Thirty-day mortgage delinquency soared to a two-year high, while serious delinquency climbed to a 19-month high. But foreclosure starts were the fewest since the recession.
Last year finished with 2.743 million U.S. single-family loans that were either at least
30 days delinquent or in the foreclosure inventory.
The non-current count consisted of 2.412 million loans that were at least 30 days past due but not in foreclosure and 331,000 units in the foreclosure pre-sale inventory.
Based on the data reported Tuesday by Black Knight Inc., Mortgage Daily estimates that around 51.175 million residential loans were outstanding as of Dec. 31, 2017.
Black Knight’s data indicate that the non-current rate was 5.36 percent at the end of last month, worsening 15 basis points from Nov. 30. But compared to Dec. 31, 2016, the rate retreated one basis point.

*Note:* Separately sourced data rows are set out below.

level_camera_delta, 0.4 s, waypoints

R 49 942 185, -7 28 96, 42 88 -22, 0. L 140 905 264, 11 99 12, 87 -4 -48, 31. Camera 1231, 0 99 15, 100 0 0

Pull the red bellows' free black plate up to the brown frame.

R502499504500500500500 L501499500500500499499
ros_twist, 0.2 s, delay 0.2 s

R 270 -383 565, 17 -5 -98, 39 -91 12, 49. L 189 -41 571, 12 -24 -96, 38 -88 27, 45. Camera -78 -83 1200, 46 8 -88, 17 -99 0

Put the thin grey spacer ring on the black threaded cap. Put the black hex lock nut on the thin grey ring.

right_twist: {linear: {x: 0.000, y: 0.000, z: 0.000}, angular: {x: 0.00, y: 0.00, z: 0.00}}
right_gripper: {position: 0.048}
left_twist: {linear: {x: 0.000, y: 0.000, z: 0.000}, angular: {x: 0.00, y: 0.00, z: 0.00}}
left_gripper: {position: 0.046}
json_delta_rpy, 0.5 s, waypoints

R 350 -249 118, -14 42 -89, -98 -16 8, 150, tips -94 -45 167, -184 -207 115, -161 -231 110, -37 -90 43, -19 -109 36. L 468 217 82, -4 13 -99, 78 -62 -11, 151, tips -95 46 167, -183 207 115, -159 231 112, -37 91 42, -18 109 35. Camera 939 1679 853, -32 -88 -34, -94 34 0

At 11.32 percent, Mississippi’s non-current rate was the worst in the nation. After that was Louisiana’s 9.79 percent, followed by Florida’s 9.26 percent, Alabama’s 7.83 percent and West Virginia’s 7.79 percent.

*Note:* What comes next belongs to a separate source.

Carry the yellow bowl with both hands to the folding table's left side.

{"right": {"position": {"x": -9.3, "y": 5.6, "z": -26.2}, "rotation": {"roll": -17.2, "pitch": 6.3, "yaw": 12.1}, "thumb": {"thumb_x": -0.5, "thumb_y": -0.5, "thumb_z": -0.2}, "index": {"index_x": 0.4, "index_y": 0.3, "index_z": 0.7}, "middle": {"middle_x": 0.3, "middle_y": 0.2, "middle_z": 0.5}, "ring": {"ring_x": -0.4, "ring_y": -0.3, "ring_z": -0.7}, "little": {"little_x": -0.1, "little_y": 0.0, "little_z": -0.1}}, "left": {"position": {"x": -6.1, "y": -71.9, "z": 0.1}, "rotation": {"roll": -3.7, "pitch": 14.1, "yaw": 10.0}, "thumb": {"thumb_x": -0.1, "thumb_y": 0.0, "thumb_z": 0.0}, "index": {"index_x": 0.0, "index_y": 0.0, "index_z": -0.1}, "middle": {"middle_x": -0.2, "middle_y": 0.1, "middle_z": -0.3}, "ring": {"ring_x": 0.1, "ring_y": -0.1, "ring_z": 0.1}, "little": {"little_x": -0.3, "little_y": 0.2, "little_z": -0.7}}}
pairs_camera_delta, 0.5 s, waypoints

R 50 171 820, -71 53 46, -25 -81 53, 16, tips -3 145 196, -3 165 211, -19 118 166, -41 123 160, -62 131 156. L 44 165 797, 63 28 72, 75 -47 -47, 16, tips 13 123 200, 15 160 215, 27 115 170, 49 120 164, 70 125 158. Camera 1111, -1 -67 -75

Colorado’s 2.24 percent non-current rate was the lowest of any state.
Included in the year-end 2017 U.S. non-current rate was a 4.71 percent 30-day rate excluding foreclosures — the highest it’s been since it was 5.09 percent in January 2016. Thirty-day delinquency jumped from 4.55 percent a month earlier and 4.42 percent as of year-end 2016.

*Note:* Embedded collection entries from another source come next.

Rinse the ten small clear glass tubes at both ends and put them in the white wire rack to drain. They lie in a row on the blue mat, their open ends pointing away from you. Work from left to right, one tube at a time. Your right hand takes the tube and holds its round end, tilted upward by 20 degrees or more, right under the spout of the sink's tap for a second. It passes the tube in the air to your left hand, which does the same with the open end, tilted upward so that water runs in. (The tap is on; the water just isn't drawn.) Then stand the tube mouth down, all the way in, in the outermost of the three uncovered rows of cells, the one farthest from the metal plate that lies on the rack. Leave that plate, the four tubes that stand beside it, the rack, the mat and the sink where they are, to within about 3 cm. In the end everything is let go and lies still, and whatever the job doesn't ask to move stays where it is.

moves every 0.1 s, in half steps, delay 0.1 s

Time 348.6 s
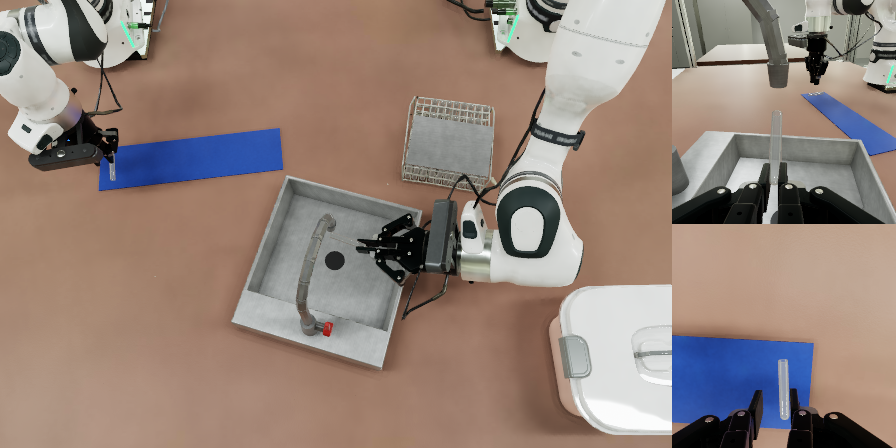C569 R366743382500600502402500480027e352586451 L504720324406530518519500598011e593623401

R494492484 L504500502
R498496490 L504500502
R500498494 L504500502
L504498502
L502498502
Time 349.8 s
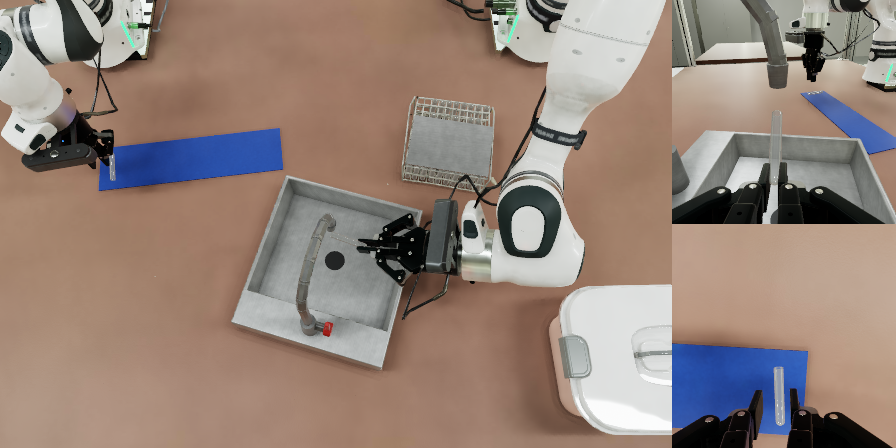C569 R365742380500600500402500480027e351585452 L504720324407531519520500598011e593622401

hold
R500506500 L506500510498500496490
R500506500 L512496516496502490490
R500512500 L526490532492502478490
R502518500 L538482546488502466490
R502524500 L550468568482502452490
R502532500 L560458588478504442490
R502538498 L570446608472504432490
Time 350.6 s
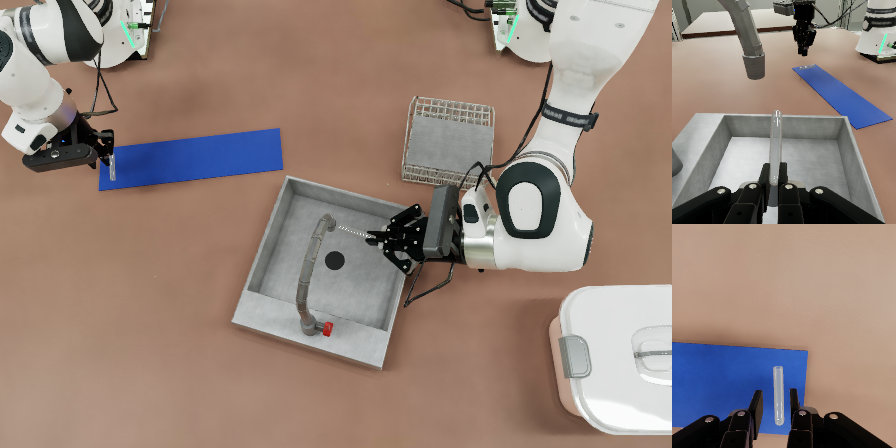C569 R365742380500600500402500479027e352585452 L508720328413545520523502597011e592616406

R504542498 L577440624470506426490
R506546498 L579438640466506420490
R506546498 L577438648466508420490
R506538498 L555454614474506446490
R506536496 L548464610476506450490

Based on Black Knight’s data, Mortgage Daily estimates that the 90-day rate including foreclosures ended last year at 1.42 percent — its highest level since it was 1.42 percent in May 2016. The deterioration was “driven by both continued hurricane-related fallout as well as seasonal and calendar-related pressures.”
Black Knight reported a
foreclosure inventory rate of 0.65 percent, a basis point lower than as of Nov. 30 and 30 BPS better than as of Dec. 31, 2016. Based on historical data maintained by Mortgage Daily, the foreclosure rate was the lowest since at least 2015 and likely the lowest since the recession.
The 44,500 foreclosure starts last month were a “a post-recession low,” Black Knight said. During all of 2017, there were 649,400 foreclosure starts,
an improvement over the 764,500 foreclosures initiated in 2016.